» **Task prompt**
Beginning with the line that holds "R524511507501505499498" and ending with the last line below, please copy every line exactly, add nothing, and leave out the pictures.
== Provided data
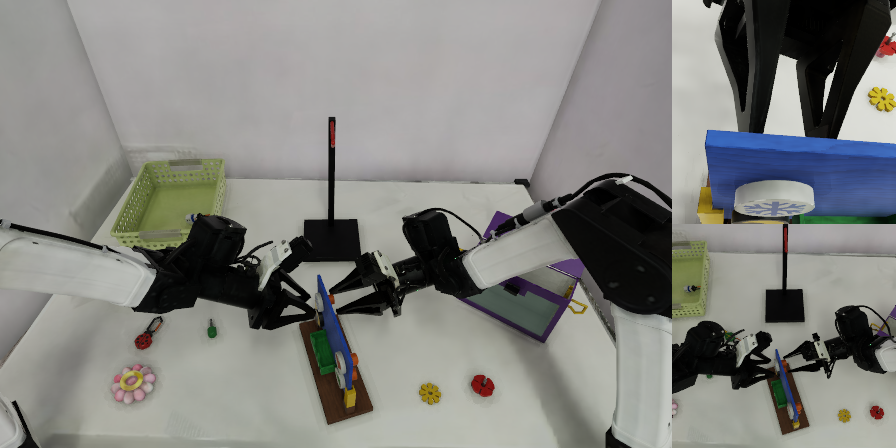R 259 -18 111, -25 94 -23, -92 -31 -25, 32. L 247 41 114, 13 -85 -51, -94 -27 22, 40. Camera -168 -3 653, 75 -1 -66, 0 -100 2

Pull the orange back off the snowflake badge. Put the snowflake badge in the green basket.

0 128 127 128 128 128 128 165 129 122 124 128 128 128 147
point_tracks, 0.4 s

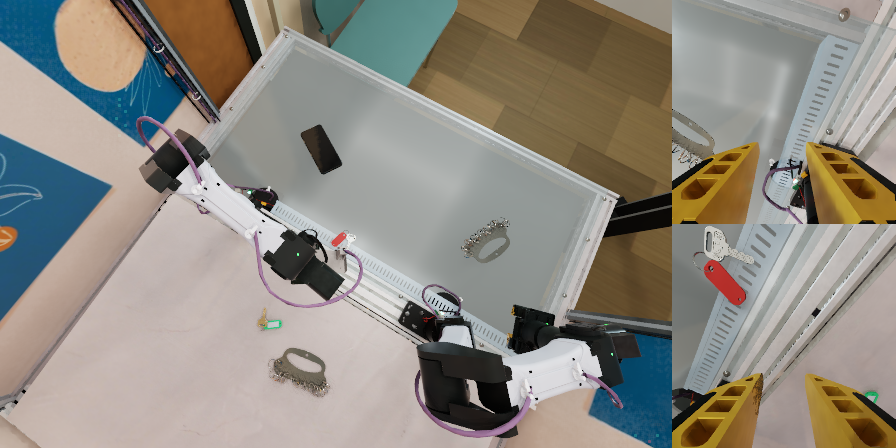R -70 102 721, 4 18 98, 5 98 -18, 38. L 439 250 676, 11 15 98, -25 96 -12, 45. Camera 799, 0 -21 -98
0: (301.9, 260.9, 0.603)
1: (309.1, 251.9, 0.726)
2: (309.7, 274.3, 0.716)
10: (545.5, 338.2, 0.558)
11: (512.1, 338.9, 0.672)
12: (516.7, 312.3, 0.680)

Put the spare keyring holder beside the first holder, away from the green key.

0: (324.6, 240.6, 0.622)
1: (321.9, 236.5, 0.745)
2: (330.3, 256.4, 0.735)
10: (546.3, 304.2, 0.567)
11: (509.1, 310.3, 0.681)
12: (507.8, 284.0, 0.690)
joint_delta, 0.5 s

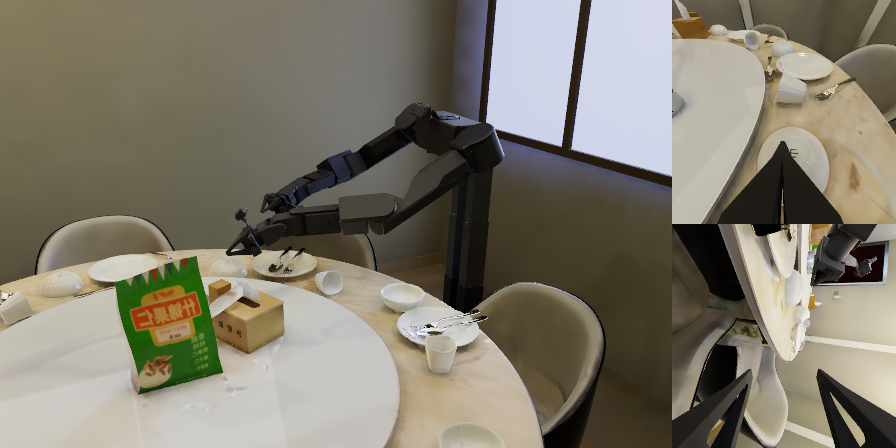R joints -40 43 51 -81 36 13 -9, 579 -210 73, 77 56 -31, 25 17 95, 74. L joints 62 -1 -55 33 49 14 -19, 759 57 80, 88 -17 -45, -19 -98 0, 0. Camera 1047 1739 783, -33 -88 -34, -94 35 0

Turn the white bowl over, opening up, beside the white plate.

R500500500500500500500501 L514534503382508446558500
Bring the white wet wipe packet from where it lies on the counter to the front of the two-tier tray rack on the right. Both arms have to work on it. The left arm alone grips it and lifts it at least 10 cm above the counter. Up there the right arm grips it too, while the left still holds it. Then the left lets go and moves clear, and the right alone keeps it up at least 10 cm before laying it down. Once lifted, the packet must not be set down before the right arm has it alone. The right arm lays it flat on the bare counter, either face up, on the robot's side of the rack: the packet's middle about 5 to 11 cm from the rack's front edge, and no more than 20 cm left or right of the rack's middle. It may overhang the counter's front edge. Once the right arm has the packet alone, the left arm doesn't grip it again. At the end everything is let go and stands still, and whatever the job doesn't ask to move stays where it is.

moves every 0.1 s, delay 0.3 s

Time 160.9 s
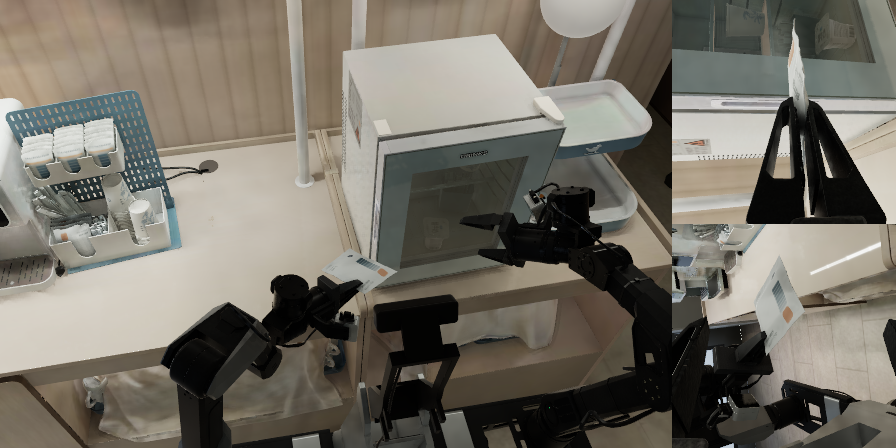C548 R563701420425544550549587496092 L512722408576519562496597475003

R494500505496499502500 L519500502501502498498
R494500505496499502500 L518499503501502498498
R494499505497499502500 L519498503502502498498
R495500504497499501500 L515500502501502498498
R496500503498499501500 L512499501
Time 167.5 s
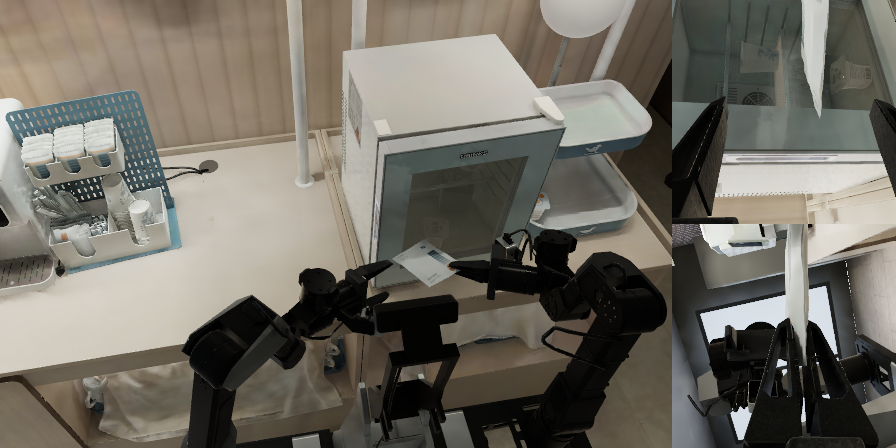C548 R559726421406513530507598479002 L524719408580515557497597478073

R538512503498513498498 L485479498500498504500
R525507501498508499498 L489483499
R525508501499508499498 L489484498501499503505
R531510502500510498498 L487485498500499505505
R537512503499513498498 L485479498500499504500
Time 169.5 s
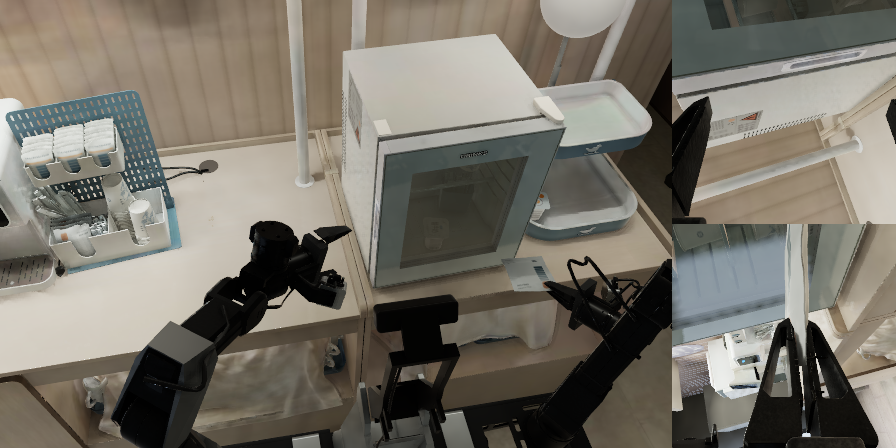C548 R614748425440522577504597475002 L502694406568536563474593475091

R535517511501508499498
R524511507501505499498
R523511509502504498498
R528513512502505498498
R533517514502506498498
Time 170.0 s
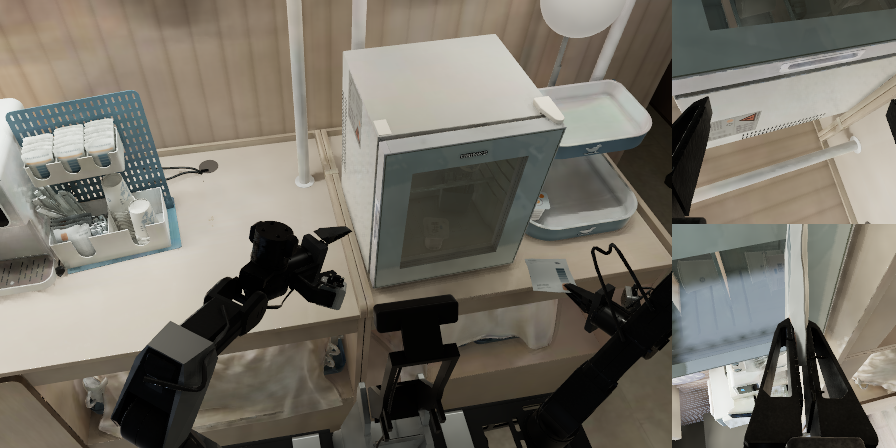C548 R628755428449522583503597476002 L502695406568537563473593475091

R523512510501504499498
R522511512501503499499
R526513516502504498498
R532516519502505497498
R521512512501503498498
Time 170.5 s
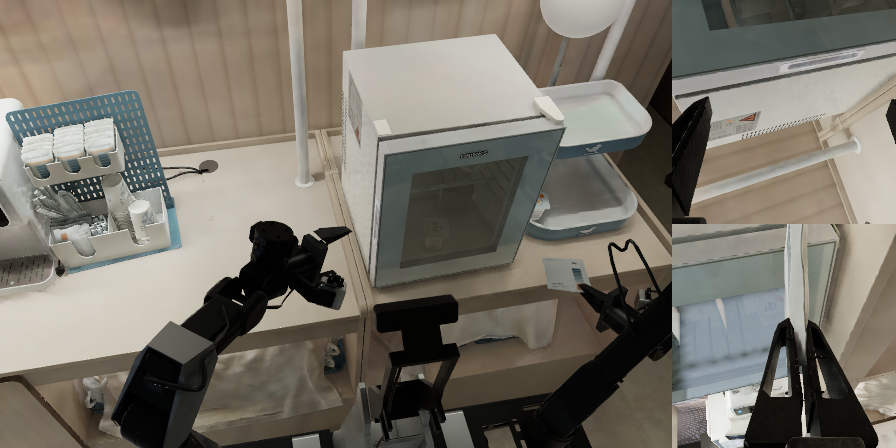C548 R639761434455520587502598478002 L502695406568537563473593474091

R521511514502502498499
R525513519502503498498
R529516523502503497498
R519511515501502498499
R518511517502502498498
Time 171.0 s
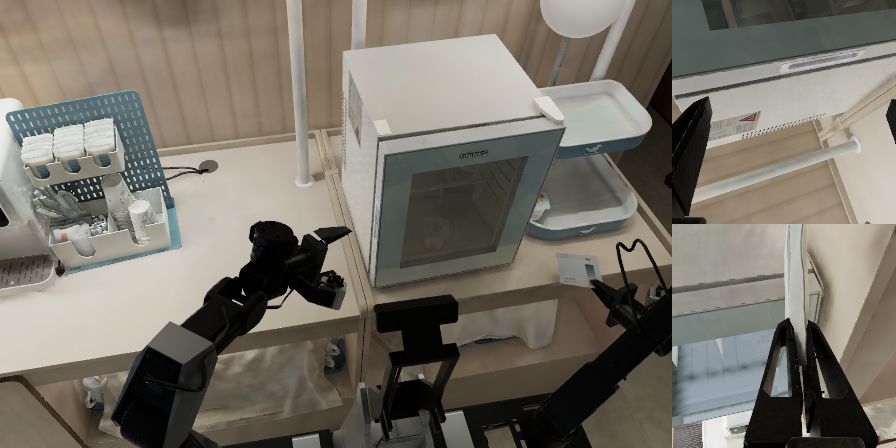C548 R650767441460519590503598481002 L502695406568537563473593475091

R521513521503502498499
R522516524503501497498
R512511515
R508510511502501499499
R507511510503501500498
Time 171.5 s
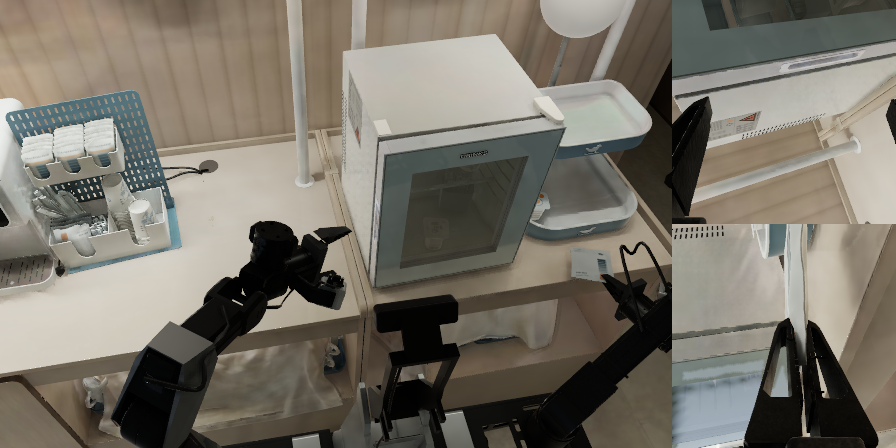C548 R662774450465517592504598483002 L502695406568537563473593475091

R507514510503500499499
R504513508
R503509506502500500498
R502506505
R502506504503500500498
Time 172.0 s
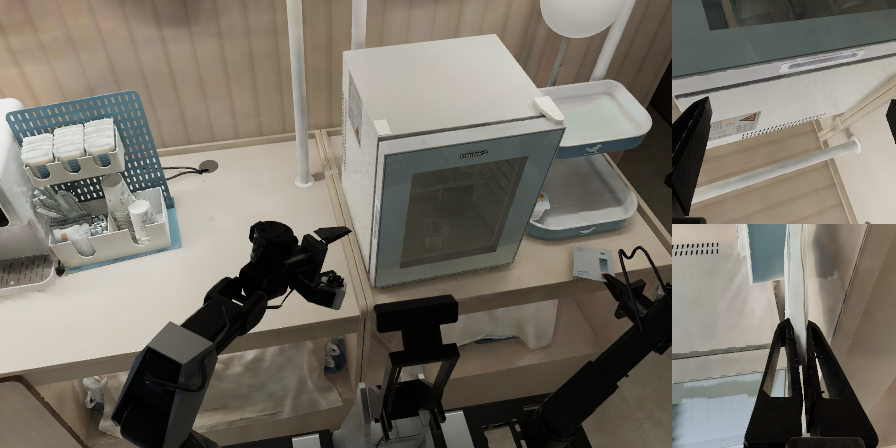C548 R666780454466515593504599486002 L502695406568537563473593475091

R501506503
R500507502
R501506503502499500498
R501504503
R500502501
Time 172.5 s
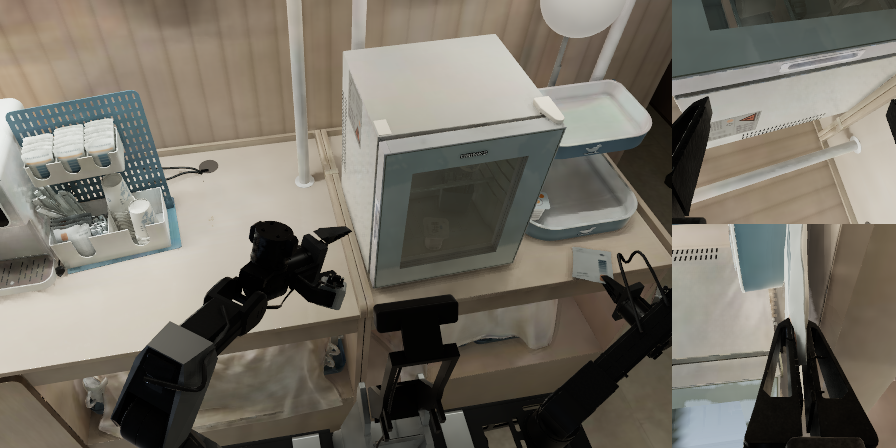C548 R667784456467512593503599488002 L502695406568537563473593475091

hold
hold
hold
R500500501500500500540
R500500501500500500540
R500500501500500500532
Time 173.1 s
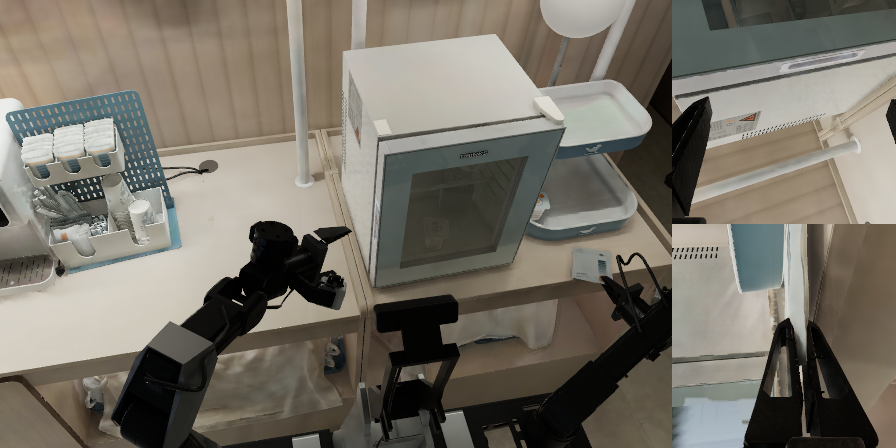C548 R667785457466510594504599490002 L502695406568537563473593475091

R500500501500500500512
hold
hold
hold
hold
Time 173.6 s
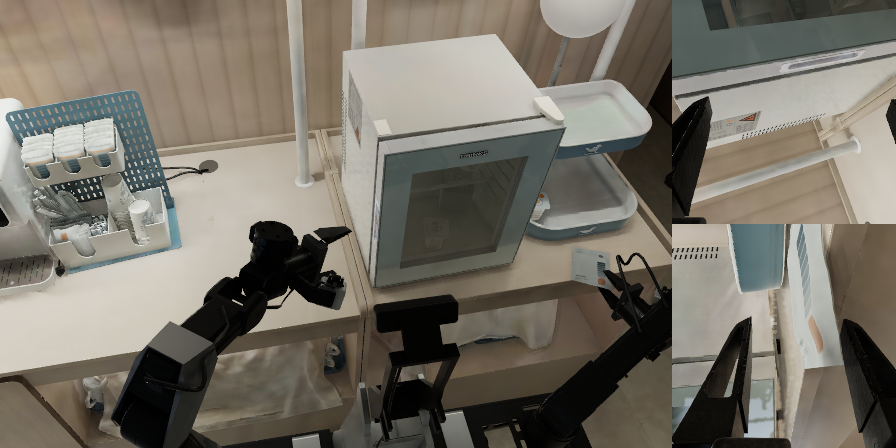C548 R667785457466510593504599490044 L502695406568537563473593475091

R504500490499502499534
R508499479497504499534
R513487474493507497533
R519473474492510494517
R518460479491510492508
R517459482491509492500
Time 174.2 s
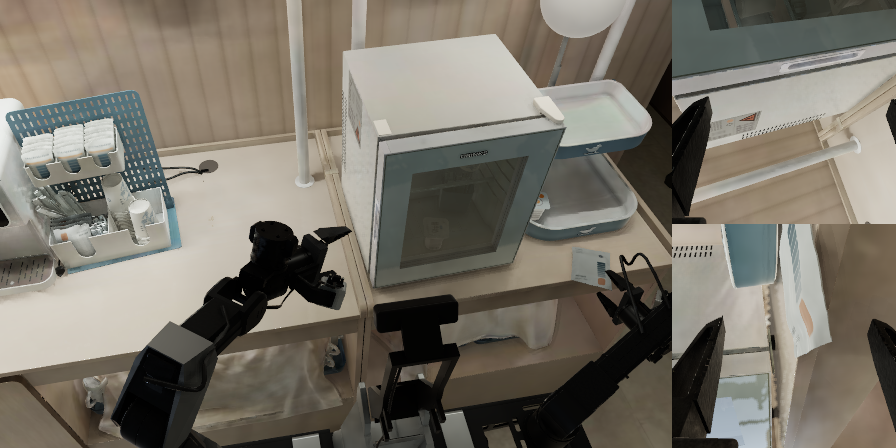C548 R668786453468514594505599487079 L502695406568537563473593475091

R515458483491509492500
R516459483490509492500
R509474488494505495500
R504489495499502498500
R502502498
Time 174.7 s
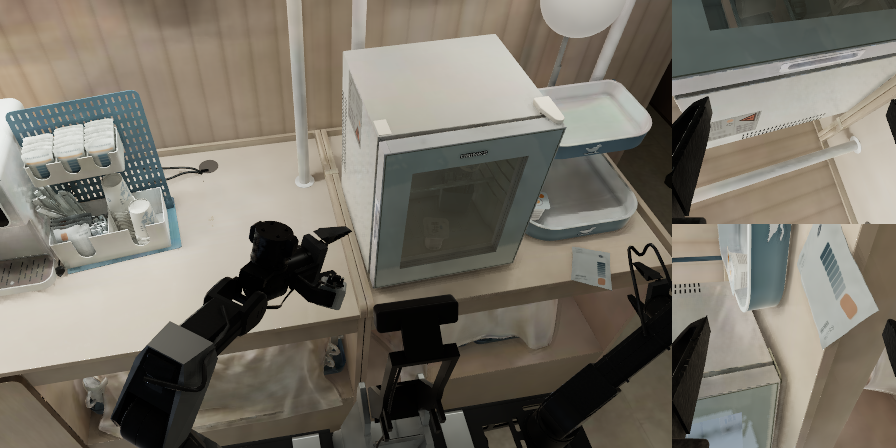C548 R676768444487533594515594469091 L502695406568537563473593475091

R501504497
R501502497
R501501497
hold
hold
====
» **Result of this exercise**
R524511507501505499498
R523511509502504498498
R528513512502505498498
R533517514502506498498
Time 170.0 s
C548 R628755428449522583503597476002 L502695406568537563473593475091

R523512510501504499498
R522511512501503499499
R526513516502504498498
R532516519502505497498
R521512512501503498498
Time 170.5 s
C548 R639761434455520587502598478002 L502695406568537563473593474091

R521511514502502498499
R525513519502503498498
R529516523502503497498
R519511515501502498499
R518511517502502498498
Time 171.0 s
C548 R650767441460519590503598481002 L502695406568537563473593475091

R521513521503502498499
R522516524503501497498
R512511515
R508510511502501499499
R507511510503501500498
Time 171.5 s
C548 R662774450465517592504598483002 L502695406568537563473593475091

R507514510503500499499
R504513508
R503509506502500500498
R502506505
R502506504503500500498
Time 172.0 s
C548 R666780454466515593504599486002 L502695406568537563473593475091

R501506503
R500507502
R501506503502499500498
R501504503
R500502501
Time 172.5 s
C548 R667784456467512593503599488002 L502695406568537563473593475091

hold
hold
hold
R500500501500500500540
R500500501500500500540
R500500501500500500532
Time 173.1 s
C548 R667785457466510594504599490002 L502695406568537563473593475091

R500500501500500500512
hold
hold
hold
hold
Time 173.6 s
C548 R667785457466510593504599490044 L502695406568537563473593475091

R504500490499502499534
R508499479497504499534
R513487474493507497533
R519473474492510494517
R518460479491510492508
R517459482491509492500
Time 174.2 s
C548 R668786453468514594505599487079 L502695406568537563473593475091

R515458483491509492500
R516459483490509492500
R509474488494505495500
R504489495499502498500
R502502498
Time 174.7 s
C548 R676768444487533594515594469091 L502695406568537563473593475091

R501504497
R501502497
R501501497
hold
hold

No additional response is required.